I tried the binary classification using MNIST only number “1” and “5”. But the accuracy isn’t well.. The following program is anything wrong? If you find something, please give me some advice.
loss: -9.9190e+04
accuracy: 0.5599
import tensorflow as tf
from tensorflow import keras
import numpy as np
import matplotlib.pyplot as plt
mnist = keras.datasets.mnist
(x_train, y_train), (x_test, y_test) = mnist.load_data()
x_train = x_train / 255.0
x_test = x_test / 255.0
train_filter = np.where((y_train == 1) | (y_train == 5))

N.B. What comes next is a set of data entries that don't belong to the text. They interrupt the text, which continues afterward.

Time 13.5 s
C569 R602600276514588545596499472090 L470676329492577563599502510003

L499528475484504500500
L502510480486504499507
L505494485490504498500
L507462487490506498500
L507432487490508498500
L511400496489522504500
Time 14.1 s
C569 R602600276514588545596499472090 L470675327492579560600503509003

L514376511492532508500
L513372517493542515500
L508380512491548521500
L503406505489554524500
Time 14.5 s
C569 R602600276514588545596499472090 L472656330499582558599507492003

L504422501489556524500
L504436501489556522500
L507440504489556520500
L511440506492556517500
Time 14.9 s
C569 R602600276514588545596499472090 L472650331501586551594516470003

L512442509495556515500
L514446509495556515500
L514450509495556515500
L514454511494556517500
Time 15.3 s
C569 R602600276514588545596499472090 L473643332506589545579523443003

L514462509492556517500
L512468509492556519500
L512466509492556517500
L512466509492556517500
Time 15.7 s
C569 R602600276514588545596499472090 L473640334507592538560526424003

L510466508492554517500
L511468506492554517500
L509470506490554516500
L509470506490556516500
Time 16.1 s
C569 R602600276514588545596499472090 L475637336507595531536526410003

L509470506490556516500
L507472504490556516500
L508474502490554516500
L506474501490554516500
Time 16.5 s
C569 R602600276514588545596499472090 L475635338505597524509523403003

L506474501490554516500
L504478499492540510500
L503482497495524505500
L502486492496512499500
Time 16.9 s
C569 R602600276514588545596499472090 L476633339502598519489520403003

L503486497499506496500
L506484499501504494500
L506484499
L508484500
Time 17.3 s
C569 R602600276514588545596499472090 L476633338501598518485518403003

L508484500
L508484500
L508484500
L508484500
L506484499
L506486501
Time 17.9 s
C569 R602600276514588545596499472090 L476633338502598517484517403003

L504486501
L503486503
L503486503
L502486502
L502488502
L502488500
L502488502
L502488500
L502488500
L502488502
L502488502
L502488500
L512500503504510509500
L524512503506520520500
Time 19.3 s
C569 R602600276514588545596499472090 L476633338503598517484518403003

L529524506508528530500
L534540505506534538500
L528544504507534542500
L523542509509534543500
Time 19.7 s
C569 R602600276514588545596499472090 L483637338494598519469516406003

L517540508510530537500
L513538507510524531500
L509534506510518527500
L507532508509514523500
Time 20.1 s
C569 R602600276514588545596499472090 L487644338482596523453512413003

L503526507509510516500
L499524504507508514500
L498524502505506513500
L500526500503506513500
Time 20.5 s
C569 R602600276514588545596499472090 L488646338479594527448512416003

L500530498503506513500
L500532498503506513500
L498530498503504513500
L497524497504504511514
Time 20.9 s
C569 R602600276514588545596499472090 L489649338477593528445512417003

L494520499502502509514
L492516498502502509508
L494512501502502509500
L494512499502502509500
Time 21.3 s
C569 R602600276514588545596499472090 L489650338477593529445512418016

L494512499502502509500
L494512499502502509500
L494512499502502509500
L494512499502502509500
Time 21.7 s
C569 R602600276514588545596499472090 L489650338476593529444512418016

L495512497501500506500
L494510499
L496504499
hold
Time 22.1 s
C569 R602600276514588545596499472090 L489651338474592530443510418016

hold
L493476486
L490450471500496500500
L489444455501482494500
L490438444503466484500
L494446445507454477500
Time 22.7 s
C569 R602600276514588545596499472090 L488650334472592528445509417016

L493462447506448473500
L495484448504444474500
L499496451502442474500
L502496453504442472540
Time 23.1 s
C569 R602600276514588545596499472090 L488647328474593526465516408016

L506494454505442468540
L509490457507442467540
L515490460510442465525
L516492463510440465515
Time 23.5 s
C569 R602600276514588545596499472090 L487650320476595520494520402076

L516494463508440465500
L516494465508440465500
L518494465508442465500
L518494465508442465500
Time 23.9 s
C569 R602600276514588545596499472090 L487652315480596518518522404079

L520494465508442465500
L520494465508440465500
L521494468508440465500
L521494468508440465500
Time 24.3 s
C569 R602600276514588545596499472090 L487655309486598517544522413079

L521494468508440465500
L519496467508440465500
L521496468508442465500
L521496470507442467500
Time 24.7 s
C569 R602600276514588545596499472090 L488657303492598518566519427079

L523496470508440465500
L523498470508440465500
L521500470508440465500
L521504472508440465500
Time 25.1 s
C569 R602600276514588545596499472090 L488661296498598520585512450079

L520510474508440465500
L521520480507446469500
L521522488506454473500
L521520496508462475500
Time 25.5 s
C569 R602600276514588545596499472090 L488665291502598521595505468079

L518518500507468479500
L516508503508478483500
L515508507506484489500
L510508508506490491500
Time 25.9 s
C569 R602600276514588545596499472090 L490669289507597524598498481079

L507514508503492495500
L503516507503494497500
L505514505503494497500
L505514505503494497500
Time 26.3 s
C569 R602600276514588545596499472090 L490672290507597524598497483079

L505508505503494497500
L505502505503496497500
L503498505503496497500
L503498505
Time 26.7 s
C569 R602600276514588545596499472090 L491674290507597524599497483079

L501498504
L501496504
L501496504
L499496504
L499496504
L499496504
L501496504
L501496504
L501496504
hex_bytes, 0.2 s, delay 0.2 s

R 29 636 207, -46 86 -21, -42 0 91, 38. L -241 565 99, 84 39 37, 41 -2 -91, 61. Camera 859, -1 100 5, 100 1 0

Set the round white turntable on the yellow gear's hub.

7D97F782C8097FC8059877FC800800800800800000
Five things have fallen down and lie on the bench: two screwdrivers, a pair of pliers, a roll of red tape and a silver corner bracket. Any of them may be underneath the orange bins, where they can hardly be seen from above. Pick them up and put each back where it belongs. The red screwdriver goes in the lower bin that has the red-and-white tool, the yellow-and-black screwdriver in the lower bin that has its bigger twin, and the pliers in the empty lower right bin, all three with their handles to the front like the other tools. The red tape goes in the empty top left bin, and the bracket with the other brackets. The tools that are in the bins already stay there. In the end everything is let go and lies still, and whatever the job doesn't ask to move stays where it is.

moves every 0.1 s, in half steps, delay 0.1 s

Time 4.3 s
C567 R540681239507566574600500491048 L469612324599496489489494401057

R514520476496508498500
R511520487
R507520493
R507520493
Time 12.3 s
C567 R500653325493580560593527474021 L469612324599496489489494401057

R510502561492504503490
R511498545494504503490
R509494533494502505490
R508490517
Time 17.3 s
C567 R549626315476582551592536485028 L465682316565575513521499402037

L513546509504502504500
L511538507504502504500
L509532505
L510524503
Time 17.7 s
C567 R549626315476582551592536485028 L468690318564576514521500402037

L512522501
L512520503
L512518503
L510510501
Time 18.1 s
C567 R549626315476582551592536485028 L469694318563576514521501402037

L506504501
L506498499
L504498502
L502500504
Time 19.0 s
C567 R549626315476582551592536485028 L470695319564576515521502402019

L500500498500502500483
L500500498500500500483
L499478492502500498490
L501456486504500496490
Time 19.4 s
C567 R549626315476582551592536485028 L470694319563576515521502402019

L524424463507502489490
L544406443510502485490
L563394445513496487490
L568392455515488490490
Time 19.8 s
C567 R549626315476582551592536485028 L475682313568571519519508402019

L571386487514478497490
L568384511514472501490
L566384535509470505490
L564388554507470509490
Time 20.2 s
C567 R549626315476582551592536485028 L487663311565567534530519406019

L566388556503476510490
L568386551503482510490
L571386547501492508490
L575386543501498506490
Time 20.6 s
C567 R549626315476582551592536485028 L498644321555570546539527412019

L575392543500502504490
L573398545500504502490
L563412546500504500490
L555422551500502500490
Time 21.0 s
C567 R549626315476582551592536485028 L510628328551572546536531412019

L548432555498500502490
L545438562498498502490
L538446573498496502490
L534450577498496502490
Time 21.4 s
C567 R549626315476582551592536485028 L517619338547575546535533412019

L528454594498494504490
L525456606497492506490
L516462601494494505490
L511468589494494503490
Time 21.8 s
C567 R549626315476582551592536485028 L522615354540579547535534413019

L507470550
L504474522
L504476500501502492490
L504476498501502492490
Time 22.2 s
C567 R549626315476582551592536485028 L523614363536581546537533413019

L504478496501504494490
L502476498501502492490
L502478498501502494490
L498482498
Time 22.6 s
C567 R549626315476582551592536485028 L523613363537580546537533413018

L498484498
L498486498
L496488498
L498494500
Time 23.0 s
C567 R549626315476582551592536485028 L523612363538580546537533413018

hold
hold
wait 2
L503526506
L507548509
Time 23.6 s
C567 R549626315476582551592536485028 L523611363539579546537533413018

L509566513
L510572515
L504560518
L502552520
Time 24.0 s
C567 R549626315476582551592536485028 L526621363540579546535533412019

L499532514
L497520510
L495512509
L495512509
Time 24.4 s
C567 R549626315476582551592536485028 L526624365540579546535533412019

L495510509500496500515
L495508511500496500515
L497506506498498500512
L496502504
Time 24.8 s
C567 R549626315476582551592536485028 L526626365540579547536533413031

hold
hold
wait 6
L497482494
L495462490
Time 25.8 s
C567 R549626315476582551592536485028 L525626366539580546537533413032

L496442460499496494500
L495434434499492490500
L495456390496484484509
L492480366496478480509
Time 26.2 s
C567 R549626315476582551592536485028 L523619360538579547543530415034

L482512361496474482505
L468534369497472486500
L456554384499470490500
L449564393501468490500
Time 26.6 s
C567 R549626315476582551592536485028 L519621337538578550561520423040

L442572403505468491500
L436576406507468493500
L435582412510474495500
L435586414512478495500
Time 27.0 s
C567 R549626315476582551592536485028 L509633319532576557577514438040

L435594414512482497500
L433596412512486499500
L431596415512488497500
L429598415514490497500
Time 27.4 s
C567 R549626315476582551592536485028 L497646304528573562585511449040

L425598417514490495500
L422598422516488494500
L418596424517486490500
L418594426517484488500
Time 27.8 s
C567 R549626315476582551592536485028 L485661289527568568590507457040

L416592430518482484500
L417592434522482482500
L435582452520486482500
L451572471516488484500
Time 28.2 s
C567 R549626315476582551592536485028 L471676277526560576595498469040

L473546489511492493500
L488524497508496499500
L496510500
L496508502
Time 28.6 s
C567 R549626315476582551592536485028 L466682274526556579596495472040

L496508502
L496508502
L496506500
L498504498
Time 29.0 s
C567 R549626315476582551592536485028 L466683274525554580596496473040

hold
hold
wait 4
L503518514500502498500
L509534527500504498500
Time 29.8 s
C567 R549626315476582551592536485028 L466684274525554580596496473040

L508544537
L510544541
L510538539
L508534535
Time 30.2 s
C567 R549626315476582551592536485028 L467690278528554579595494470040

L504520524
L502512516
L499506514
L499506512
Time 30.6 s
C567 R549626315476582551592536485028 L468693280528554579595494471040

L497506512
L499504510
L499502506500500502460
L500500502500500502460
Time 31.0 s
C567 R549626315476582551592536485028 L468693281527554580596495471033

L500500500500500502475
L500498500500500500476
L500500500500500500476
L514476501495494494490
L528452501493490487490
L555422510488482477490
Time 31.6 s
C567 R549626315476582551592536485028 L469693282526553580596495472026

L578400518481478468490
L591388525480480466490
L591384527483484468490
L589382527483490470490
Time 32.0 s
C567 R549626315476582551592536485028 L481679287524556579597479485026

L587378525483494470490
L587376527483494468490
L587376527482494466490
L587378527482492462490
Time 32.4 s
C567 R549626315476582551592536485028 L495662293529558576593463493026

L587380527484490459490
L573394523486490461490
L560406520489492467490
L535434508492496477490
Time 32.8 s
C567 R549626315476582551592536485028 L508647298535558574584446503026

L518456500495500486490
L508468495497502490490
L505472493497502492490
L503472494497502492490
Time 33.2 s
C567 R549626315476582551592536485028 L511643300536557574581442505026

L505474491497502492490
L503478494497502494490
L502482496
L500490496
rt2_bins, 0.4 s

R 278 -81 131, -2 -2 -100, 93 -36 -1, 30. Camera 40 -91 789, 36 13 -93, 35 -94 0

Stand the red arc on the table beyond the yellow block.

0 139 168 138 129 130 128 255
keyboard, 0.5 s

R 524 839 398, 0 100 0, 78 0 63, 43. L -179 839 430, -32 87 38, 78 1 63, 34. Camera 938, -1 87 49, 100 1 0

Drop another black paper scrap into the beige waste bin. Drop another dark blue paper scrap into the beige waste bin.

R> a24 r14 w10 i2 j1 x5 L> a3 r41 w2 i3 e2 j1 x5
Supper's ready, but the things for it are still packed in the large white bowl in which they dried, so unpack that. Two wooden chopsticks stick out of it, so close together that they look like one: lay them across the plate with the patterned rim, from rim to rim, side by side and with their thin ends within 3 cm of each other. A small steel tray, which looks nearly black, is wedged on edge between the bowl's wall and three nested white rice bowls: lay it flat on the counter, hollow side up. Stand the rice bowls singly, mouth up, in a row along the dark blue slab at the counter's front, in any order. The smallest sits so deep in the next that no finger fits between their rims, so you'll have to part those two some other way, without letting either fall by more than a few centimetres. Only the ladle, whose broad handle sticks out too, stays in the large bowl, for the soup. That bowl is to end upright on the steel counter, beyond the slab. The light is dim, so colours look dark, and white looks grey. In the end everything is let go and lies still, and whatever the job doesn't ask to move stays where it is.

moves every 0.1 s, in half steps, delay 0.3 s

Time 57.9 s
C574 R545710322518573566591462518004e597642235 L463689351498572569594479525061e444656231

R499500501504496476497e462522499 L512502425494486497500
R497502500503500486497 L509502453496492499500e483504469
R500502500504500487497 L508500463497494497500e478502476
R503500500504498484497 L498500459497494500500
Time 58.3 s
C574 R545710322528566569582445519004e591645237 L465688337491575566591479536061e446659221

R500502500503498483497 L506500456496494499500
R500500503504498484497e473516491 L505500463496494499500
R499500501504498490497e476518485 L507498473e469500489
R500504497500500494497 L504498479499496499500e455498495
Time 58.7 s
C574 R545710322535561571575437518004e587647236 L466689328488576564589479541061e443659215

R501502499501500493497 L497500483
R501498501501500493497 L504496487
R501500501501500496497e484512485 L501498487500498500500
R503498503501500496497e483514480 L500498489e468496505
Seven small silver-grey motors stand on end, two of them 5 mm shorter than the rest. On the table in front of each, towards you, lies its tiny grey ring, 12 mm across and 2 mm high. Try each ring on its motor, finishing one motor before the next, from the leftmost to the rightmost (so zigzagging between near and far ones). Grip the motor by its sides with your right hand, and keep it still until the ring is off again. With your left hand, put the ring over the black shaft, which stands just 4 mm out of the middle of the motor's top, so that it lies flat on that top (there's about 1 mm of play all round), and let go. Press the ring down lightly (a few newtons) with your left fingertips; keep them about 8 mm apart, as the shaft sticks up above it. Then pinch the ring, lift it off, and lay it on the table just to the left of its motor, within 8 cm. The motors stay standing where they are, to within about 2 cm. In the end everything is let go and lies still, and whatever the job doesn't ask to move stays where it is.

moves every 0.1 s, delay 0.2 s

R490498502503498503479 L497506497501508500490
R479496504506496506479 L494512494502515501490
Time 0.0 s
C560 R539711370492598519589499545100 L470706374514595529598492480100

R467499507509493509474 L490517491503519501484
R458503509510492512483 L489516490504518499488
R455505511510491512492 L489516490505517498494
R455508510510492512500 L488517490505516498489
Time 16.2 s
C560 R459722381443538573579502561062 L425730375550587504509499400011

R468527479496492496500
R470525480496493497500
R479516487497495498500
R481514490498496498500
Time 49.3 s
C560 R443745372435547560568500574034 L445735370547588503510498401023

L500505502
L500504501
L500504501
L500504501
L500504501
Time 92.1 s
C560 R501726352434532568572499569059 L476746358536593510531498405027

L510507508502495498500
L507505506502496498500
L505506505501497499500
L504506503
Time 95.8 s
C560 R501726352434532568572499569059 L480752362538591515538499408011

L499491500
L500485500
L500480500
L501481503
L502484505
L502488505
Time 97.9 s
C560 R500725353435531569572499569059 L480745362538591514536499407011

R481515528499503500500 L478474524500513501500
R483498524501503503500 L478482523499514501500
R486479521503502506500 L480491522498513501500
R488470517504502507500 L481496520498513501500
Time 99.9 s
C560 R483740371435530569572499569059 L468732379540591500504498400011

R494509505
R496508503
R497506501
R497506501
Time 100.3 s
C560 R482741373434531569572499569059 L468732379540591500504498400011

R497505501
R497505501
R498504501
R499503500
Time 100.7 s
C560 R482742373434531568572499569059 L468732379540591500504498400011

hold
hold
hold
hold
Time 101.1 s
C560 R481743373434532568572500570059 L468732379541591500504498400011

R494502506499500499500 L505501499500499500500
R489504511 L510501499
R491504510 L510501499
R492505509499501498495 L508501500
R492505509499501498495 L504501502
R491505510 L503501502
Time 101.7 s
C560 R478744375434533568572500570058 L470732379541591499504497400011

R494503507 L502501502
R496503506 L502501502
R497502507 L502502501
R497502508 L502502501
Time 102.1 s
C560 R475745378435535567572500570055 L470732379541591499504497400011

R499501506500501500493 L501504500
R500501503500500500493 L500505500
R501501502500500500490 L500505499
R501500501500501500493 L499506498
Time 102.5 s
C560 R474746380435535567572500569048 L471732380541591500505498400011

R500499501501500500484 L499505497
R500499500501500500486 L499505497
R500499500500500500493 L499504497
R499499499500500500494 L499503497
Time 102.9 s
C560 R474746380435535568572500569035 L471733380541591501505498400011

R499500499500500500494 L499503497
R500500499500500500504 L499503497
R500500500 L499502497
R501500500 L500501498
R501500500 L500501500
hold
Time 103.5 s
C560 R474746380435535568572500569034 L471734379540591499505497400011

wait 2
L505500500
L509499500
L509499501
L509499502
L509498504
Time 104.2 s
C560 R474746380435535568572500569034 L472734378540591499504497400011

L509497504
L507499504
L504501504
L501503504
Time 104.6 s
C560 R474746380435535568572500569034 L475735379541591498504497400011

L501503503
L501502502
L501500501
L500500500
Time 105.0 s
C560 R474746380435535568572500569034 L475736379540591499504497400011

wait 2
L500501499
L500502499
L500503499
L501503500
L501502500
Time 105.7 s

test_filter = np.where((y_test == 1) | (y_test == 5))
x_train, y_train = x_train[train_filter], y_train[train_filter]
x_test, y_test = x_test[test_filter], y_test[test_filter]
print("x_train", x_train.shape)
print("x_test", x_test.shape)
# x_train (12163, 28, 28)
# x_test (2027, 28, 28)
model = keras.Sequential(
[
keras.layers.Flatten(input_shape=(28, 28)),
keras.layers.Dense(128, activation="relu"),
keras.layers.Dense(1, activation="sigmoid"),
]
)
model.compile(optimizer="adam", loss="binary_crossentropy", metrics=["accuracy"])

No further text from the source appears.